Maradona probably would always win that contest because he was raised in a shantytown and spent the first six years of his career in Argentina before going to Europe whereas Messi moved to Spain as a young boy and has spent his entire professional career there, making him -- in the minds of some Argentines -- more Spanish than Argentine.
Maradona also was a renegade, a controversial headline waiting to happen, and Argentine fans always were entertained by their flawed hero. Messi is a cautious corporate spokesman.
"There's no way (Messi) can ever be Diego Maradona from a personal perspective given what Maradona has meant, the man of the people and all that kind of stuff," Lalas said. " ... But from being the best player ever to play the game, I think if Messi is going to help lead this team to the World Cup and win it, and not just win it but win it in Maracana (Stadium) in Brazil, he would have to be considered, as far as I'm concerned, the best player ever to play the game."

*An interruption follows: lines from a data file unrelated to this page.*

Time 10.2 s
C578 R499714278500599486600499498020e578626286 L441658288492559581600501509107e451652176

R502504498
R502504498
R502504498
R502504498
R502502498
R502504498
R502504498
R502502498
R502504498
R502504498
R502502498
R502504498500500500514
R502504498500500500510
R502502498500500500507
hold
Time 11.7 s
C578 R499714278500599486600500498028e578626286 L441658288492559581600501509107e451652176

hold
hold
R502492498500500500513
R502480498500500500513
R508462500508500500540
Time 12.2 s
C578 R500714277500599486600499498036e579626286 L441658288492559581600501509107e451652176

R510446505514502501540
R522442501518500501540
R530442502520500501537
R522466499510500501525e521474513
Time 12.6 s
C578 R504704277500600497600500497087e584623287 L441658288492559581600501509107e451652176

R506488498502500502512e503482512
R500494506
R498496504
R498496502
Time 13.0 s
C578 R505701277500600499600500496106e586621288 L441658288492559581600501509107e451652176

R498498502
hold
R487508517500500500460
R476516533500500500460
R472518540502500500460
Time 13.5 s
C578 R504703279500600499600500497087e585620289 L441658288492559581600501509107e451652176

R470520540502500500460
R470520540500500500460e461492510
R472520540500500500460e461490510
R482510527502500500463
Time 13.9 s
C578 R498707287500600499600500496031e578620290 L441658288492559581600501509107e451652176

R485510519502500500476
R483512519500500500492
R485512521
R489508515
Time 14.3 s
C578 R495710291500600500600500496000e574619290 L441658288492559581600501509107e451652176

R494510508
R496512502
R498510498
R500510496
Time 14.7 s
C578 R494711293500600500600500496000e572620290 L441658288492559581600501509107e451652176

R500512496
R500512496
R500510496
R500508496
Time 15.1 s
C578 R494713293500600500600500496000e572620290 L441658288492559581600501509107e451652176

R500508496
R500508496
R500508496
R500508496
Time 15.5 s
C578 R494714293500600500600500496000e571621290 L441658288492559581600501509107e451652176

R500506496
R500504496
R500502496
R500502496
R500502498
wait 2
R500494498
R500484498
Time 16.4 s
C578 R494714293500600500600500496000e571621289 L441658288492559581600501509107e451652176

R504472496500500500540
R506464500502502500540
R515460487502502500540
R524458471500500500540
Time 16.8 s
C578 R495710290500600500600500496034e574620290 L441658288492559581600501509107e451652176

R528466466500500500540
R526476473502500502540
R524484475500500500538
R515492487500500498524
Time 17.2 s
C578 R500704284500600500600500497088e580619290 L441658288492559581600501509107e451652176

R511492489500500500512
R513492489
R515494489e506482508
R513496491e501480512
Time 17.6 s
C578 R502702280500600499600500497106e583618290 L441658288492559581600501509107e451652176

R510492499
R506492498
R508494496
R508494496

Messi scored just one goal in eight World Cup matches in 2006 and '10, and the question was whether he could achieve as much for his country as he did for his club team. He has taken a giant step toward proving he can here over the past few weeks. He had a goal and assist against Bosnia, a goal against Iran and two goals against Nigeria.
But he has been relatively quiet in the knockout stage, going scoreless with no assists against Switzerland, Belgium and the Netherlands.
Before the game against the Dutch, Oranje coach Louis van Gaal said of Messi: "On the most important stage, he hasn't always pulled it off. He's always found it difficult to do that at international level, and he wants to change that at this tournament."
On Sunday, Messi has a chance, in front of a worldwide TV audience and 78,000 fans at Maracana, to deliver that brilliance everyone is waiting to see. Only his sport's most coveted trophy is at stake.